Бомбометание с учебно-боевым противолодочным авиационным комплексом УПАК-62 мы начали еще на Бе-6 во второй половине 60-х, и оно имело ряд особенностей. В комплекс входили бомбы УПЛАБ-50 и комплект из 8 всплывающих буев на подволной лодке. При обнаружении лодки с самолета сбрасывались УПЛАБы, которые от удара о воду детонировали и начинали гореть и горели 5–6 минут. Гидроакустик на подводной лодке слышал взрыв, докладывал своему командиру, а уже командир отдавал приказ, по которому осуществлялось всплытие буя. Буй на поверхности тоже начинал гореть. В результате даже ночью можно было определить расстояние между горящими УПЛАБом и буем. Вообще, если буй всплывал, то бомбометание засчитывалось как успешное. То есть точность считалась достаточной, если гидроакустик с подводной лодки вообще слышал падение УПЛАБа. Удар УПЛАБа в радиусе 600 м от лодки и ближе считался очень хорошим результатом. Фактически УПАК-62 применялся только для подтверждения обнаружения лодки, а не для имитации ее уничтожения. Для реального уничтожения должны были привлекаться силы всей эскадрильи и корабли флота. У нас на Балтике была только одна подводная лодка, оснащенная всплывающими буями. И если она не могла быть привлечена к учениям, то ее задачи выполняли лодки без УПАКа. В этом случае никаких буев не было, но на кальке маневрирования лодки фиксировалось время удара УПЛАБа, а затем уже, по окончании учений, осуществлялась сверка времени и координат.

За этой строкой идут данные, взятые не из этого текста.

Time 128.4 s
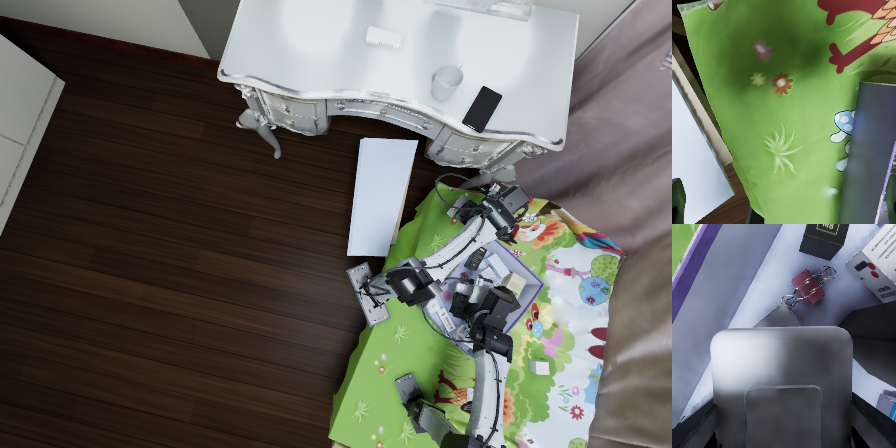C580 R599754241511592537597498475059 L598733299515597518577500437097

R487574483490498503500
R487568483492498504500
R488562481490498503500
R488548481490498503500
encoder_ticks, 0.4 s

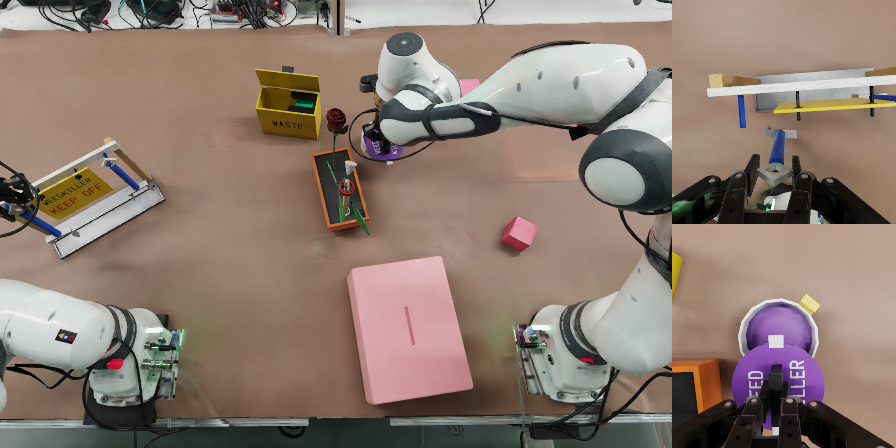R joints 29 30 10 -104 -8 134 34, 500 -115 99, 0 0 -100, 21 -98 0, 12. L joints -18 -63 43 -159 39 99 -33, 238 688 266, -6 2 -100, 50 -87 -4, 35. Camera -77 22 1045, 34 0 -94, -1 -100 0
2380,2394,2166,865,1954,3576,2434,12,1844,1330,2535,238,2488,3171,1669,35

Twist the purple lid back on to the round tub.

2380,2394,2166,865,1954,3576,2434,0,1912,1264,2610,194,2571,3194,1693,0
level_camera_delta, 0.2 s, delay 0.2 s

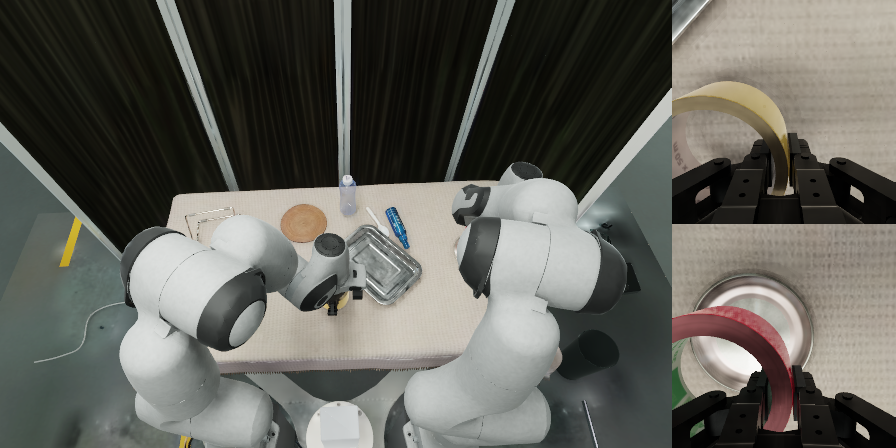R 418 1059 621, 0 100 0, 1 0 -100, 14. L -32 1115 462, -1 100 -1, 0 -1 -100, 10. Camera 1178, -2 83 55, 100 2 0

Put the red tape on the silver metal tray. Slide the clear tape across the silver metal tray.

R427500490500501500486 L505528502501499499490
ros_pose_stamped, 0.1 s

Во время выполнения одного из плановых полетов на обычное практическое бомбометание по бурунной мишени произошла катастрофа. Было это 2 сентября 1961 года. Бомбометание выполнял отряд из трех самолетов. Ведущим был экипаж Тимофеева — Плотникова, слева сзади шел экипаж Дмитриева — Ролика, а справа сзади наш экипаж Казанцева — Липатова. Выполнили бомбометание все кроме Дмитриева, у которого бомбы не сбросились. После чего левым разворотом последовал роспуск отряда для повторного захода. Но на четвертом развороте самолет Дмитриева — Ролика, опрокинулся влево и почти вертикально врезался в воду. Место в заливе там неглубокое. Из воды торчали кили самолета. Поиск причины шел долго. Говорили о том, что правый летчик был обнаружен в хвостовой части самолета с непонятными ожогами, хотя в самолете ничего не горело. Официальной причиной признано сваливание вследствие потери скорости. Но в это с трудом верится, и однозначную причину катастрофы, по- моему, так и не установили…
Бе-12 имел более широкую номенклатуру бомбового вооружения, чем Бе-6. Все вооружение размещалось в грузовом отсеке, который был оборудован замками почти на все типы бомбового вооружения. Но контейнеров с ПЛАБ-МК в номенклатуре Бе-12 уже не было.
На Бе-12 аппаратура для выполнения бомбометания хотя и была значительно более совершенной, но тоже с «особенностями». Ошибка (вероятное отклонение), заложенная на Бе-12 в прицеле ППС «Сирень» при проектировании составляла 200 м. Но для выполнения бомбометания на «отлично» требовалось уложиться в 96 м (!). На это мы обратили внимание еще при переучивании в Николаеве, и потом было написано множество писем «наверх», но никакого толкового ответа ниоткуда не было получено. «Приказ есть приказ» — и всё тут…
ППС Бе-12 позволяла выполнять бомбометание по подводной лодке (а не только по надводным кораблям, как Бе-6) в автоматическом режиме. Для этого штурман вводил в систему курс и расчетную скорость подводной цели. После этого самолет проходил над ПЛ по ее курсу, затем после четырех разворотов выполнялся повторный заход — уже на бомбометание. При этом после третьего разворота включался автопилот, и самолет шел сам. В это время система вела обратный отсчет до момента сброса бомбы. Для отработки этой процедуры использовался специальный полигон в море вблизи Куршской косы (в районе Юодкранте). Там находились постоянно установленные буи, которые включались при выполнении тренировочных полетов. При этом использовались практические бомбы П-50-75. На сухопутных полигонах на них устанавливались взрыватели, но у нас взрывателей не было никогда: берегли морскую фауну… Но если сейчас из Балтийского моря слить воду, то сколько же там этого «добра» лежит! Горы!